A massive, hard, cut chest is high on the list of most body builders, both pro and amateur. Unfortunately, there is so much bad info out there when it comes to properly stimulating the pectorals that chests like I just described are becoming a thing of the past.
The big key to building the pecs you need is to choose movements that maximally stimulate the pectoral muscles. The first movement that springs to mind for most lifters when they think of pec exercises is the flat barbell bench press. But the bench press is not a great pec builder unless you happen to have the optimal leverage for it. On top of that, most people do the bench press incorrectly. If you put together bad leverages and bad technique it's no wonder you feel the bench more in your shoulders and triceps than in your pecs!

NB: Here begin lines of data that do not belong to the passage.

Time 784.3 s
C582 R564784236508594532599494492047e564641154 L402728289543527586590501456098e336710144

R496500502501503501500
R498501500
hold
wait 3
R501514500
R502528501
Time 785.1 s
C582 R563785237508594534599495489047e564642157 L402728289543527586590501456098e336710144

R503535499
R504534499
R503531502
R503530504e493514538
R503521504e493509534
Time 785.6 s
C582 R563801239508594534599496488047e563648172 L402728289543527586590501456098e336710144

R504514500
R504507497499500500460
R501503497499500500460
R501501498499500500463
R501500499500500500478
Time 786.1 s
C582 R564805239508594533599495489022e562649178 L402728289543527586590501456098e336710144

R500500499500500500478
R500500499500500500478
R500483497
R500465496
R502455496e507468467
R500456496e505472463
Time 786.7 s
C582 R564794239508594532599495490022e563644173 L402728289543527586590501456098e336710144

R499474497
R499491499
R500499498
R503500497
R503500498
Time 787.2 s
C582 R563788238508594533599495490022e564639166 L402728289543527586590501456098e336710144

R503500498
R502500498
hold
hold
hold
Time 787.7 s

Let's take a look at 3 of the best chest exercises. But keep in mind that if these are done with bad technique you are cutting your muscle growth short and may be setting yourself up for injury. To prevent this from occurring make sure to get some technique tips from an expert so that you can build the pecs you want without getting injured.
Flat Paused Bench Presses
I realize I just finished saying that the bench press is not the best chest building exercise, but there are particular variations that work the pecs well, assuming you perform them properly. The paused BB bench press is one such variation. By pausing the bar at the chest for 1 to ten seconds before pressing it back to lockout you kill the stretch reflex and lose any stored elastic energy you created while lowering the weight. This makes pressing the weight back up much harder, but it will also force your pecs to produce a huge amount of force in order to press the bar from your chest back to the starting position.
Cable Crossovers
Even though different versions of the bench press are good, to really isolate on the chest you need to work on the flying motion. This can be done with a variety of exercises, but I really prefer cable crossovers here because of the consistent tension the weight stack gives you throughout the entire range of motion. The key here is to concentrate on getting a good stretch at the start and keeping constant tension on the chest throughout the movement. This is a fantastic concluding exercise to any chest session.
Inclined Dumbbell Bench Presses
One of the common complaints of bodybuilders is not just their overall chest mass, but their upper chest size in particular. Incline presses are a great solution to this because they emphasize the upper portion of the pecs, which gives the appearance of a higher chest, without giving you man boobs. The use of dumbbells is a good addition here as they will allow you to get a deeper stretch in the bottom of the exercise. This deep stretch activates a lot of untrained muscle fibres in the upper chest which can jump start new muscle growth.
Keep in mind that while these exercises are fantastic for building powerful pecs, they must be done with the right technique in order to get the most from them.